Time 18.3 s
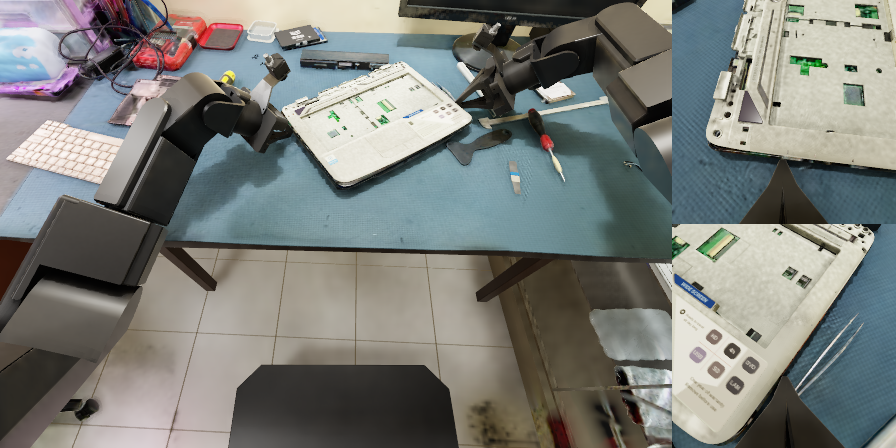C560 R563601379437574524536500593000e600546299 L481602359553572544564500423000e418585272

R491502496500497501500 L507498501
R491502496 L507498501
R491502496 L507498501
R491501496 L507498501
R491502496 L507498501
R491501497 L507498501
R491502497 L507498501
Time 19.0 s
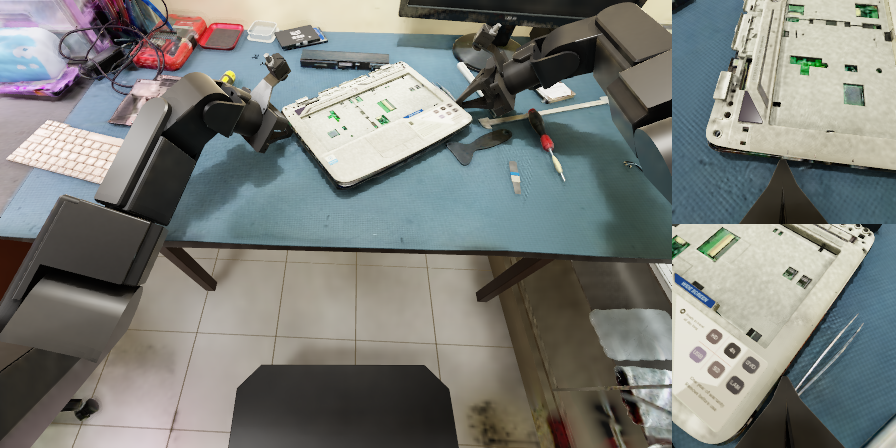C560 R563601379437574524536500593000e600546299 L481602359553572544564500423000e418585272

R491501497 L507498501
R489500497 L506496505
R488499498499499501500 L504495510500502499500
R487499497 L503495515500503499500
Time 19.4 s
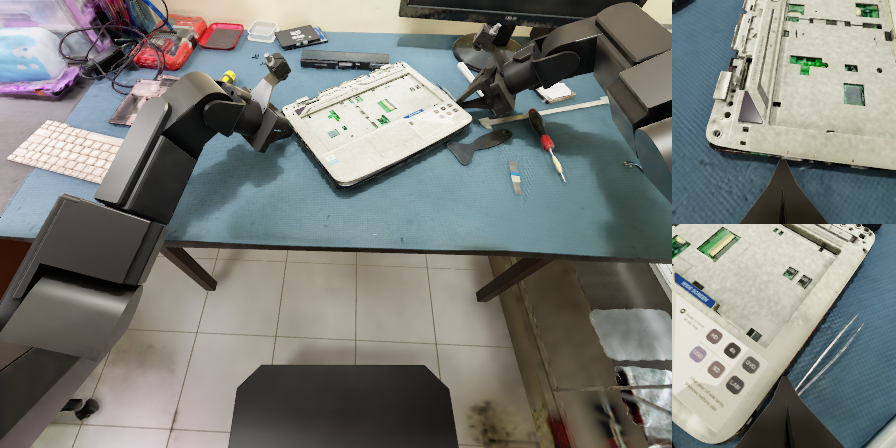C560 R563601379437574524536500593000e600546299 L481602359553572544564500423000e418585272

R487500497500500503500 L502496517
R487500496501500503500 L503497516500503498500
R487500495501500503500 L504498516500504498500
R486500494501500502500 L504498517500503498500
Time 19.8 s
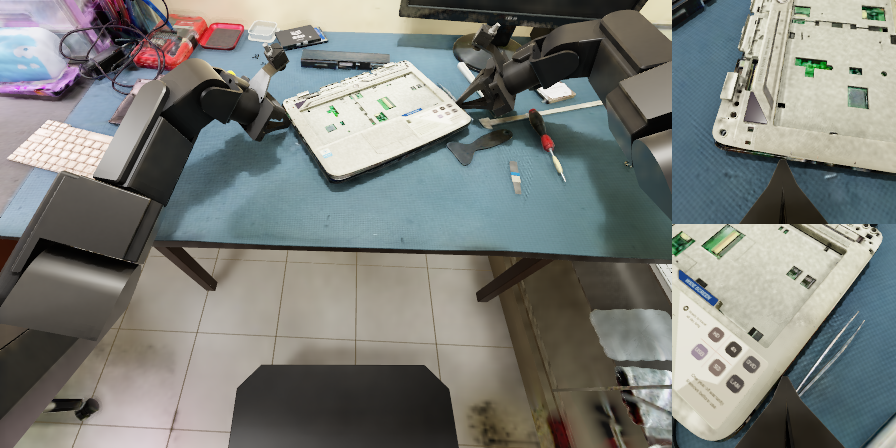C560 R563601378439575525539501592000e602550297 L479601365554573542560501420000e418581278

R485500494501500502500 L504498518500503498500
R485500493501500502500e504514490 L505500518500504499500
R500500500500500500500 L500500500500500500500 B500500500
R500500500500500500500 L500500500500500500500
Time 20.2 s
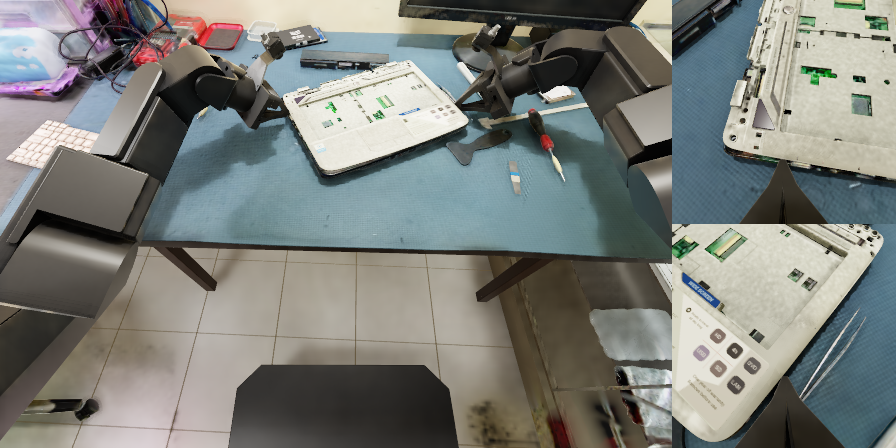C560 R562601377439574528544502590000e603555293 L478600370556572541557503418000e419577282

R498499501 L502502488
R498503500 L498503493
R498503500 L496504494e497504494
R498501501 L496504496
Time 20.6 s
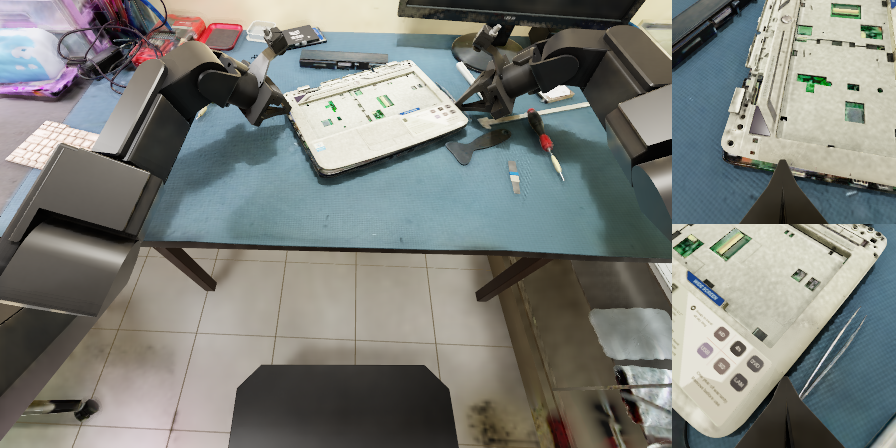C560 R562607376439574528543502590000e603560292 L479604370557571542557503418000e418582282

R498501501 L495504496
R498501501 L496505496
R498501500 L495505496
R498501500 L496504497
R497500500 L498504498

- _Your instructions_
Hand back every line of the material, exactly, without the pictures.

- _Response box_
Time 18.3 s
C560 R563601379437574524536500593000e600546299 L481602359553572544564500423000e418585272

R491502496500497501500 L507498501
R491502496 L507498501
R491502496 L507498501
R491501496 L507498501
R491502496 L507498501
R491501497 L507498501
R491502497 L507498501
Time 19.0 s
C560 R563601379437574524536500593000e600546299 L481602359553572544564500423000e418585272

R491501497 L507498501
R489500497 L506496505
R488499498499499501500 L504495510500502499500
R487499497 L503495515500503499500
Time 19.4 s
C560 R563601379437574524536500593000e600546299 L481602359553572544564500423000e418585272

R487500497500500503500 L502496517
R487500496501500503500 L503497516500503498500
R487500495501500503500 L504498516500504498500
R486500494501500502500 L504498517500503498500
Time 19.8 s
C560 R563601378439575525539501592000e602550297 L479601365554573542560501420000e418581278

R485500494501500502500 L504498518500503498500
R485500493501500502500e504514490 L505500518500504499500
R500500500500500500500 L500500500500500500500 B500500500
R500500500500500500500 L500500500500500500500
Time 20.2 s
C560 R562601377439574528544502590000e603555293 L478600370556572541557503418000e419577282

R498499501 L502502488
R498503500 L498503493
R498503500 L496504494e497504494
R498501501 L496504496
Time 20.6 s
C560 R562607376439574528543502590000e603560292 L479604370557571542557503418000e418582282

R498501501 L495504496
R498501501 L496505496
R498501500 L495505496
R498501500 L496504497
R497500500 L498504498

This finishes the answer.